There is now a test server containing the data from bugzilla.gnome.org as of about a week ago:

	http://bugzilla-test.gnome.org/

Email is off on this installation, so you can play with it to your heart's content. It does not affect the actual bugzilla.gnome.org when you make changes on this server.

You should find the new server to be faster for every operation than the old server. If you spot any performance problems, please report them by sending me an email.

Please test this and report any bugs that you find! The best way to report bugs at this point would just be to send me an email directly. The user interface and feature set are pretty much fixed at this point, so UI feedback cannot be acted upon until after the upgrade (unless it's very minor tweaks). It would probably be best to stick to just bug reports for now, in terms of feedback. If UI changes are desired or required, bugs can be filed for them after the upgrade is complete. (Preferably, if you want UI changes to Bugzilla, we'd like your help to do them upstream, at bugzilla.org, not as local customizations to bugzilla.gnome.org.)

It's particularly important to make sure that any Unicode data that you have placed in Bugzilla is correctly displayed in this test instance, because some of it (like comments) cannot be fixed very easily after the final Bugzilla upgrade.

Please note that not all features from the old bugzilla.gnome.org have been ported forward, only the features that were absolutely necessary to perform the upgrade.

However, there are many new features, some of which are very noticeable. For example, there's a "skins" system--check your Preferences.

The largest "new feature" that is specific to the GNOME Bugzilla is an extension for Bugzilla called "traceparser". In the future this will be publicly available for all Bugzillas, but at the moment it is specific to the GNOME Bugzilla only. This does lots of very interesting things with traces:

* It figures out the "interesting" thread(s) and displays only those threads in comments (with a page you can click through to to see the full trace).

* It displays stack traces "prettily", HTML-formatted, in comments. (You can click through to see the raw trace.)

* It hides traces in comments by default, with a button to expand them. If you want to always see traces, there is a preference for that in your "Preferences" panel.

	* It understands both Python and GDB stack traces.

* When a user files a bug in the web interface that contains a stack trace, if there are similar or identical traces in the system, it offers the user the opportunity to CC themselves on one of the bugs containing the similar traces instead of continuing to file their bug. If their trace is of higher quality than the trace currently on the bug, it will also add their trace to the bug.

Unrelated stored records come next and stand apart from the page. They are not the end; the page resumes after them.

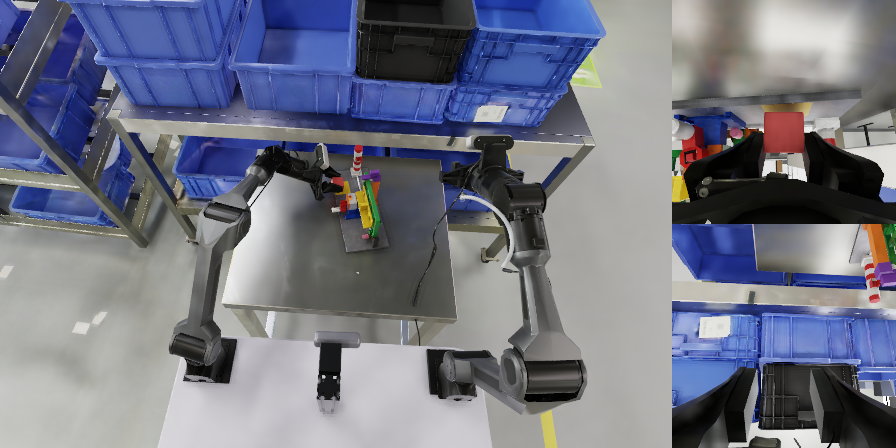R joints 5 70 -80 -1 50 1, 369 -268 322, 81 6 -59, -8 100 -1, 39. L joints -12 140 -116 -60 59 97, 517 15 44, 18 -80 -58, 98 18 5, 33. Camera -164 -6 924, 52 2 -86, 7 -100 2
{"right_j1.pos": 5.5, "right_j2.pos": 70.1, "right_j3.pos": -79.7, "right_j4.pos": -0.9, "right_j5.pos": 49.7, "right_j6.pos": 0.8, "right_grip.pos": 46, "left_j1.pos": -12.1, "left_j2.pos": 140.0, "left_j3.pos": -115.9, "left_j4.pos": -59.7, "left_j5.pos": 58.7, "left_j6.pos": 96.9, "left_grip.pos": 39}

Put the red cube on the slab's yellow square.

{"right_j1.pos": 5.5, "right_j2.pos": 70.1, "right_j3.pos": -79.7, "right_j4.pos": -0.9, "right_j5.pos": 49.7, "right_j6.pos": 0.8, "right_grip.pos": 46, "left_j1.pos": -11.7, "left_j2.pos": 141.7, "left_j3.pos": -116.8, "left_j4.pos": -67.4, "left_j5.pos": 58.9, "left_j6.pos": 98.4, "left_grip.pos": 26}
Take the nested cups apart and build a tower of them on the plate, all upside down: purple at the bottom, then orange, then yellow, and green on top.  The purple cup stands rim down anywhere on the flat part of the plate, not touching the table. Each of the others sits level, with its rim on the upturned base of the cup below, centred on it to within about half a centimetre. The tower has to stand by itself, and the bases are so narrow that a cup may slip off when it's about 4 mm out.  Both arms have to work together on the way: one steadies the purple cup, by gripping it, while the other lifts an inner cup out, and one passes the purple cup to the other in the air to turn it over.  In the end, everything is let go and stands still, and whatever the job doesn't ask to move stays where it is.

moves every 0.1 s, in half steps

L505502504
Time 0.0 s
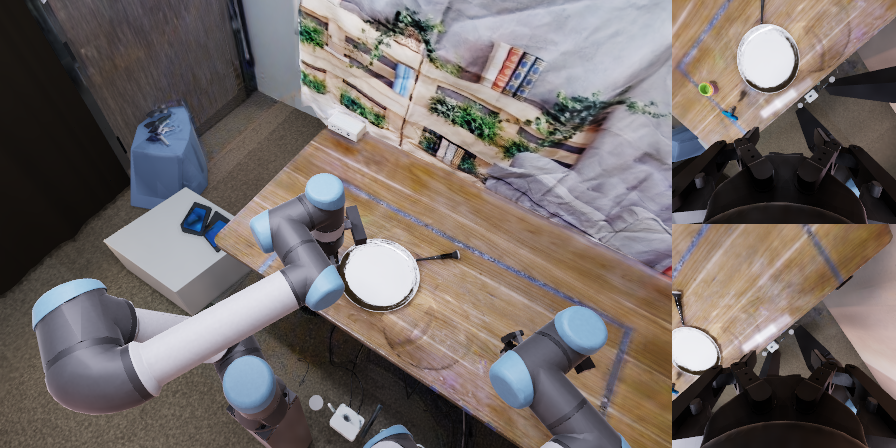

* Administrators and triagers can, for specific traces, say that certain incoming traces should be *automatically* duped to specific bugs, without the user being able to choose. If the bug is closed (RESOLVED or VERIFIED), the user will simply receive a message saying that they tried to file a duplicate of a closed bug, with a link to the bug. If the bug is open, CCs them on the bug and attaches their trace if it is of higher quality than the existing trace.

	* There is a report that shows the most popular stack traces submitted.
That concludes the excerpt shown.